La Grèce d'ailleurs, on ne saurait trop le dire, telle

qu'elle est aujourd'hui, travaillant à se débrouiller du chaos de barbarie où l'avait jetée la domination turque, est le pays des contrastes. Il n'y a pas de meilleure image de l'état de la Grèce que l'aspect des rues d'Athènes. Près d'une boutique à la turque, dans laquelle le marchand s'assied sur ses genoux en déroulant gravement entre ses doigts les grains de son chapelet, on voit une marchande de modes de Paris ou un café à la française avec un billard d'acajou. Ici un groupe de Maltais, accroupis dans la rue, attendent l'emploi de leur activité, là des pallikares à la blanche fustanelle, à la veste dorée, aspirent la fumée du narguileh; des marins de l'Archipel, portant leurs gilets rouges et leurs larges pantalons, se promènent en se tenant par le petit doigt avec le dandinement qui leur est particulier, tandis que d'autres Grecs, vêtus à l'européenne, finissent une bouteille de bière en fumant la cigarette et en dissertant en français sur les journaux de Paris.

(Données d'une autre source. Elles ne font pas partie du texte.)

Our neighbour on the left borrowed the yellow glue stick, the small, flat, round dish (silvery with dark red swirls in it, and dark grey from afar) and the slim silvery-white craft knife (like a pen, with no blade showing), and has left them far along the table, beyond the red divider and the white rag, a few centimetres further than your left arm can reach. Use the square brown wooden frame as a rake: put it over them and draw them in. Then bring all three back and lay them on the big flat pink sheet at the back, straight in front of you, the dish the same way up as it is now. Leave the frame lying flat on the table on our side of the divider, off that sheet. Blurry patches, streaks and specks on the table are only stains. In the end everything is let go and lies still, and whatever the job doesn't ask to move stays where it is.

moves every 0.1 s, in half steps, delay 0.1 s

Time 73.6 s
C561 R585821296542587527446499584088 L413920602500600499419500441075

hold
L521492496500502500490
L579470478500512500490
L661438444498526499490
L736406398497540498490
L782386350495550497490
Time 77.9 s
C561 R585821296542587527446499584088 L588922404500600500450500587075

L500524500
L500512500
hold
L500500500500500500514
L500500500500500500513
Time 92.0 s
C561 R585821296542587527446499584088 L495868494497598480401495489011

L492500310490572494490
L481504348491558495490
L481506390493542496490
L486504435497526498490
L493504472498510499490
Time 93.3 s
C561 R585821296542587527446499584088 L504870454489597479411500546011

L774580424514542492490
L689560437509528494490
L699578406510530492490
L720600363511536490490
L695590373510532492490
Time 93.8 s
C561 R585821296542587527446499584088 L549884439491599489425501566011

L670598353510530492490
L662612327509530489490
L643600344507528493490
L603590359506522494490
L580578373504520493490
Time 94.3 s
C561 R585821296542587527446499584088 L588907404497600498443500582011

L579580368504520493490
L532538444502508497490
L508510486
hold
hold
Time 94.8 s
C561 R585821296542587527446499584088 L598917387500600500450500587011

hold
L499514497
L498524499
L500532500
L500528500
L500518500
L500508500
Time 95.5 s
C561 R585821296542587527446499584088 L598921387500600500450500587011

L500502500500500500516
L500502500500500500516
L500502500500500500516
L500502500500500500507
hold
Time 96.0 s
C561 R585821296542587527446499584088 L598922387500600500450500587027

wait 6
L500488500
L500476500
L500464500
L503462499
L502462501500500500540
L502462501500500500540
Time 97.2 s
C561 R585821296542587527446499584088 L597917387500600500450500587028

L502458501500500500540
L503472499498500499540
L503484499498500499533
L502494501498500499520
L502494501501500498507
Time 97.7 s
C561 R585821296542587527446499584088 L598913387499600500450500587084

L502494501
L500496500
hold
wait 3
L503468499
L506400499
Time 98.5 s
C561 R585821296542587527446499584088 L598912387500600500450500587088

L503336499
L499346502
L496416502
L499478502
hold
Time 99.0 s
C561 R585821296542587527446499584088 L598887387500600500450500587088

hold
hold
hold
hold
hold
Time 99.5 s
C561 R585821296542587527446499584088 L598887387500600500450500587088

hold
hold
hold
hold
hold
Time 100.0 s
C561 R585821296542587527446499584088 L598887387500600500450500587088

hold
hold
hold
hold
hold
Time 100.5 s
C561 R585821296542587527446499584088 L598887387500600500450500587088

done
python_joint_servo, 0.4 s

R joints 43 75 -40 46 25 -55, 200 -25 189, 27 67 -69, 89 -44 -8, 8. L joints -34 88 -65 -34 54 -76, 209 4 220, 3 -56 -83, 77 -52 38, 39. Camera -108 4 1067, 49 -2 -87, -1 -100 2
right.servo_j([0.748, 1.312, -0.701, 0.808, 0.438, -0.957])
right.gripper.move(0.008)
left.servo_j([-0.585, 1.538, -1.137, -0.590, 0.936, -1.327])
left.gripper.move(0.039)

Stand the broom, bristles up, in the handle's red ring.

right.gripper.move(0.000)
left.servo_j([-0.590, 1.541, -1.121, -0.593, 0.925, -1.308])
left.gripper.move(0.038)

Celui-là porte le costume grec avec un chapeau de paille, celuici une redingote française avec la fustanelle et les grandes guêtres qui ont remplacé les cnémides antiques. Il n'y a pas, nous le répétons, une plus juste image de la société grecque dans son état actuel. A côté de la civilisation la plus raffinée, on y rencontre des mœurs presque sauvages; à côté d'un instinct aussi démocratique que celui des Américains, on y voit des existences féodales pareilles à celles des barons du Xe siècle, fondées sur la violence et soutenues par la rapine.